The Scottish Government have committed to halving air passenger duty in 2018, if still in government. That leaves Newcastle airport, in my constituency, most at risk from cross-border tax competition. Following today’s statement, when can we expect a decision from the Government on support for regional airports, as promised by the Prime Minister? Ongoing uncertainty is very damaging to regional economies, and an approach of “wait and see” is not acceptable.
I note what the hon. Lady says. Of course people in Scotland will know that the SNP position used to be to abolish air passenger duty completely, so there is somewhat of a change there. None the less, she makes an important point. There is a review, and I am sure that those issues will be considered as the Budget process goes ahead in this Parliament.

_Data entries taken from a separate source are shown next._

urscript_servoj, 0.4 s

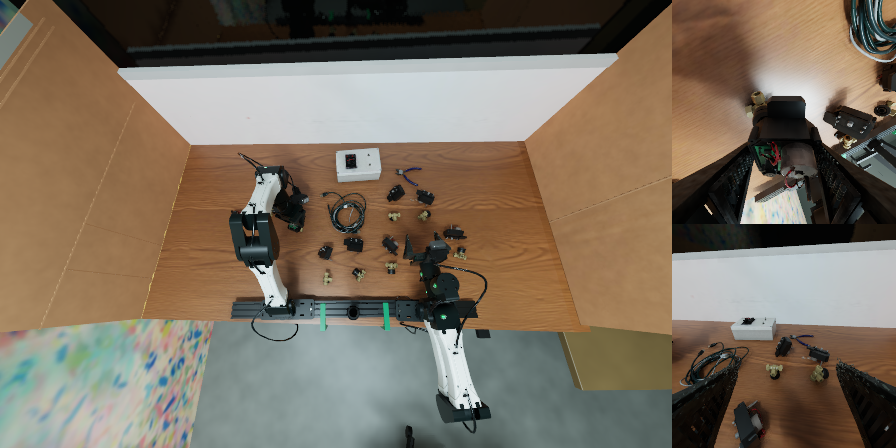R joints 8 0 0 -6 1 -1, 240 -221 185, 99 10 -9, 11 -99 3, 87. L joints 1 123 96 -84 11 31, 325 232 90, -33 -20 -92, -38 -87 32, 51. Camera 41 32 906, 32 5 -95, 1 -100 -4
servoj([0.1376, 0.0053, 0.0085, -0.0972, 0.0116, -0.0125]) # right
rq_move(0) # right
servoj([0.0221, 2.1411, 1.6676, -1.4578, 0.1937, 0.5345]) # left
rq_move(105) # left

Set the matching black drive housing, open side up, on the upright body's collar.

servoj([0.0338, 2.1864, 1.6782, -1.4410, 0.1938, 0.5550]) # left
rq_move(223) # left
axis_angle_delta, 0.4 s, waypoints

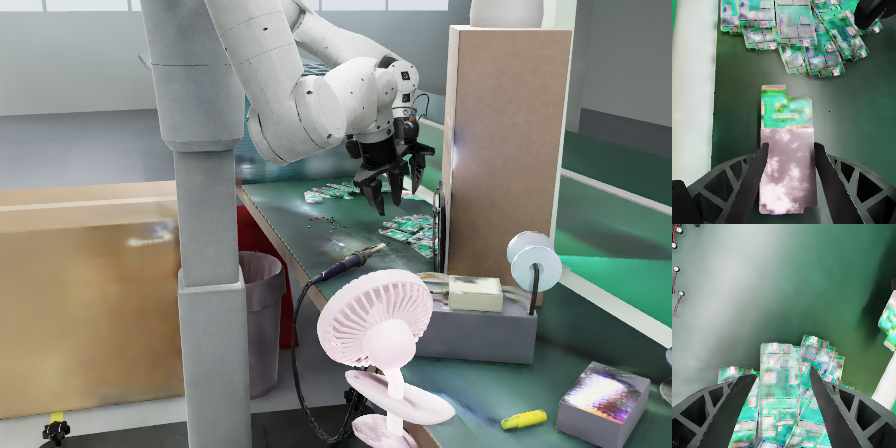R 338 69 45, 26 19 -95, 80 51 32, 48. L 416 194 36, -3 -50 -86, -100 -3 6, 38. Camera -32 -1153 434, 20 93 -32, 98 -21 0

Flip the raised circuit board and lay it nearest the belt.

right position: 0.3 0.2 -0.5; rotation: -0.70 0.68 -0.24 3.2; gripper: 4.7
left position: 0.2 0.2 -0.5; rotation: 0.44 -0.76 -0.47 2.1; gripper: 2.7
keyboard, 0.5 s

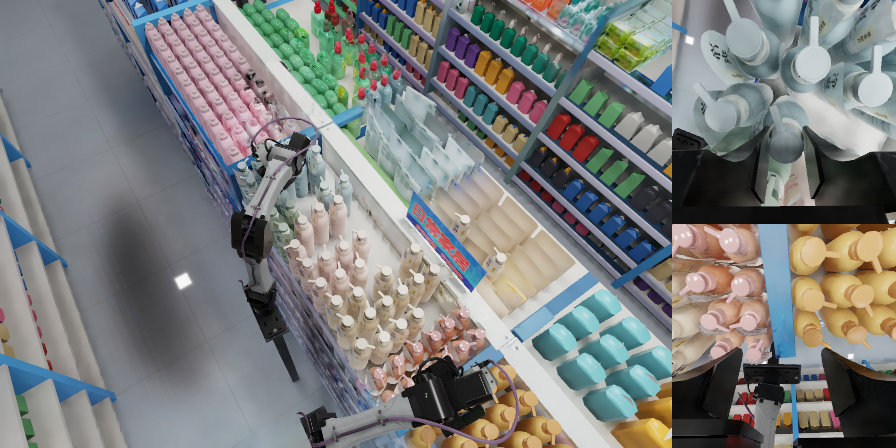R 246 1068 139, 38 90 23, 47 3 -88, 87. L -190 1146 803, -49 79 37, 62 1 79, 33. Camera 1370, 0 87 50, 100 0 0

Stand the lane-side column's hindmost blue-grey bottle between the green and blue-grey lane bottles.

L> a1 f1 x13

Is not the measure of statesmanship the imagination to give to others what one demands for oneself? For centuries, the English have demanded full control over our spending and taxation. Why should the Scottish people feel any different? Does the Secretary of State not realise that there must be some merit in the argument that as long as we maintain the outmoded, outdated and unfair Barnett formula, which thoroughly disadvantages the English, we will simply stoke up resentment on both sides of the border, and that will ultimately lead to more calls for independence?
My hon. Friend, as we well know, is the staunchest advocate of full fiscal freedom in this Chamber—more staunchly so than those on the SNP Benches when he moved his amendment for complete fiscal freedom. My response is that the people of Scotland would not respond well to having a £10 billion annual black hole in their finances, and that full fiscal freedom is not the answer. Further devolution as set out in the Scotland Bill to create a powerhouse Parliament is what the people of Scotland want and it is what this Government are delivering.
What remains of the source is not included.